Question

Fpkm To Transcript Quantification

0

Entering edit mode

10.3 years ago

biola ▴ 20

hello biostars, i'm quite new to bioinformatics so i'm sorry if i'm going to ask something stupid. well, i'm stuck on a problem with RNASeq data manipulation. i have my samples and I want a quantity that measures their expression, without getting involved in normalisation pipelines provided by edgeR,deseq, since they depends on the samples that you are analysing. given that i can't normalise all my samples together because they belong to different treatments and conditions, i thought to use the FPKM provided by the the output of RSEM, the algorithm used to perform the first part of the analysis.

reading the paper "trascriptome analyses of the human retina identify unprecedented transcript diversity..." (Farkas 2013), I found this expression: "[...]Using the standard of 1–4 RPKM being equal to one transcript/cell, this suggests that we have detected between 1 to 2500 transcripts, at a minimum per cell [54]. Approximately 50% of all expressed transcripts fall within the 5–25 RPKM (5–25 transcripts/cell) range. "

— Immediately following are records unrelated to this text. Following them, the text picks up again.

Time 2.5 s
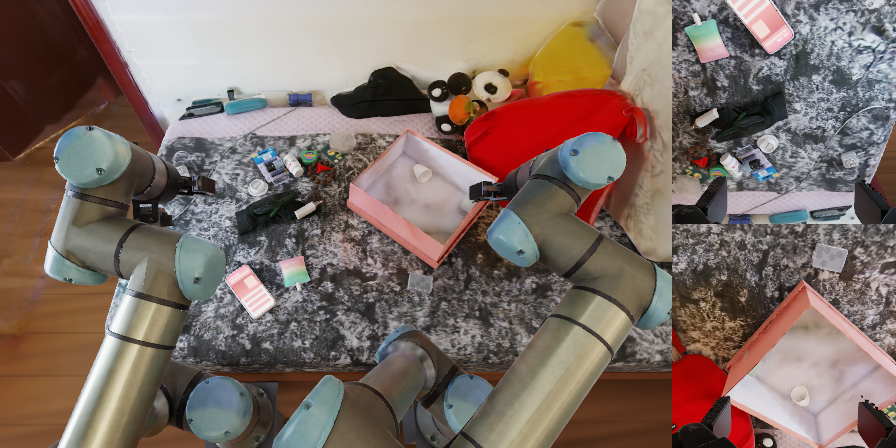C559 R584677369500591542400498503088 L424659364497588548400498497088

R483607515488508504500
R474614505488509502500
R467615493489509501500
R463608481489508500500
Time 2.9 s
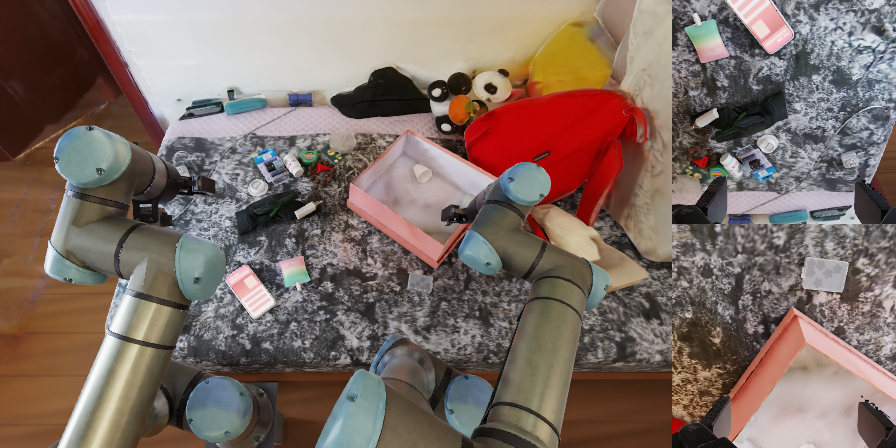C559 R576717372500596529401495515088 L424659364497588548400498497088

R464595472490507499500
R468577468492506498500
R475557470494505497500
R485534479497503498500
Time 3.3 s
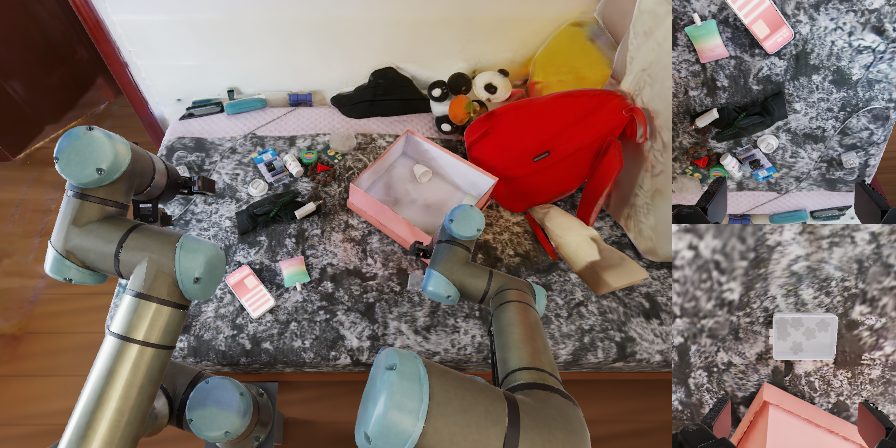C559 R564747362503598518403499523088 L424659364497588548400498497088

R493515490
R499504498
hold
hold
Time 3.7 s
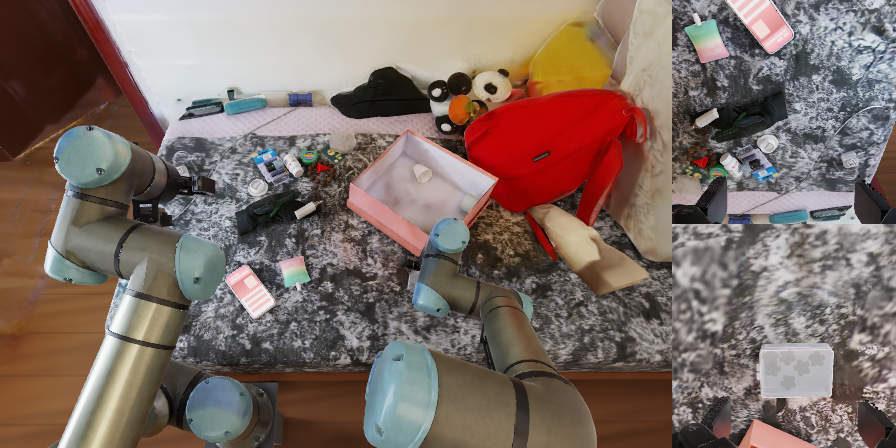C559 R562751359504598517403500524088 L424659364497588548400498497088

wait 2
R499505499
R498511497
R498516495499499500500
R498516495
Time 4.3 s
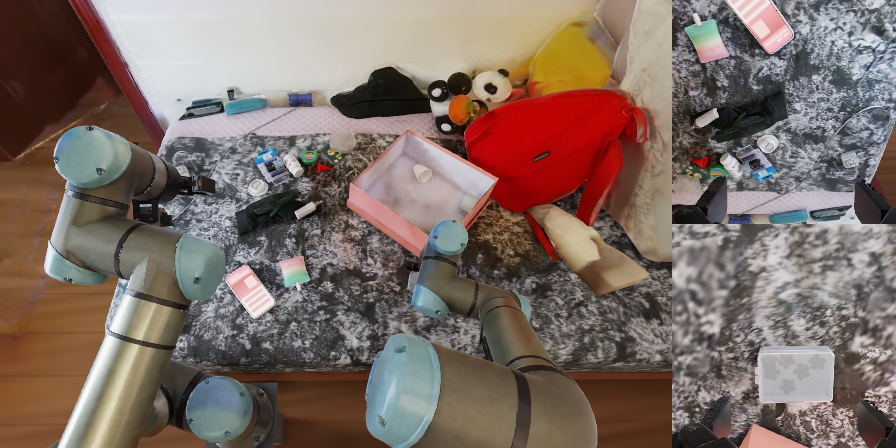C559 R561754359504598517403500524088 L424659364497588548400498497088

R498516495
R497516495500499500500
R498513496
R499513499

I deduce that the assumption of 1-4 RPKM being equal to one transcript/cell derives from the mortazavi 2008 paper in which they introduced the concept of RPKM as a measure of the expression, but I read they had internal standards on which they could effectively measure the transcript levels and correlate them with RPKM.

given the assumption that I understood the difference between FPKM and RPKM (I hope so), I sincerely don't understand why Farkas and colleagues use RPKM since they perform the analysis whit Illumina HISeq 2000 instrument (that gives paired-end sequence reads so I presume they should use FPKM instead of RPKM), and given that I need a correlation between FPKM and number of transcripts per cell just like what they say in the paragraph i posted before, what I should do? consider my FPKM as an RPKM IFF the library size is the same for my experiments and that of Farkas or, better, the libraries from Mortazavi? is anywhere an assumption like "5 FPKM = 1 transcript/cell"?

thanks in advance!

fab

fpkm transcript expression • 4.1k views

ADD COMMENT • link updated 10.3 years ago by Devon Ryan 104k • written 10.3 years ago by biola ▴ 20

score 3 · Answer 1 · 2014-01-15

3

Entering edit mode

10.3 years ago

Devon Ryan 104k

No clue why they used RPKM instead of FPKM, though they'll normally be either identical or nearly identical.
Using a predefined standard of RPKM (or FPKM) to transcripts per cell is completely and utterly useless. Any paper doing so without having done the standards needed themselves should be automatically rejected.
Your reasoning for not using DESeq/edgeR/etc. (as stated at least) makes no sense. There's no reason you can't normalize everything at once if you're going to be comparing everything. I presume that you left out some important details here.
If you need to know how your FPKM values relate to actual transcript counts then you need to do spike-ins with known concentrations (the internal standards you referred to). There's no way around that unless you know the values for a useful range of genes/transcripts and can use those instead of the spike-ins.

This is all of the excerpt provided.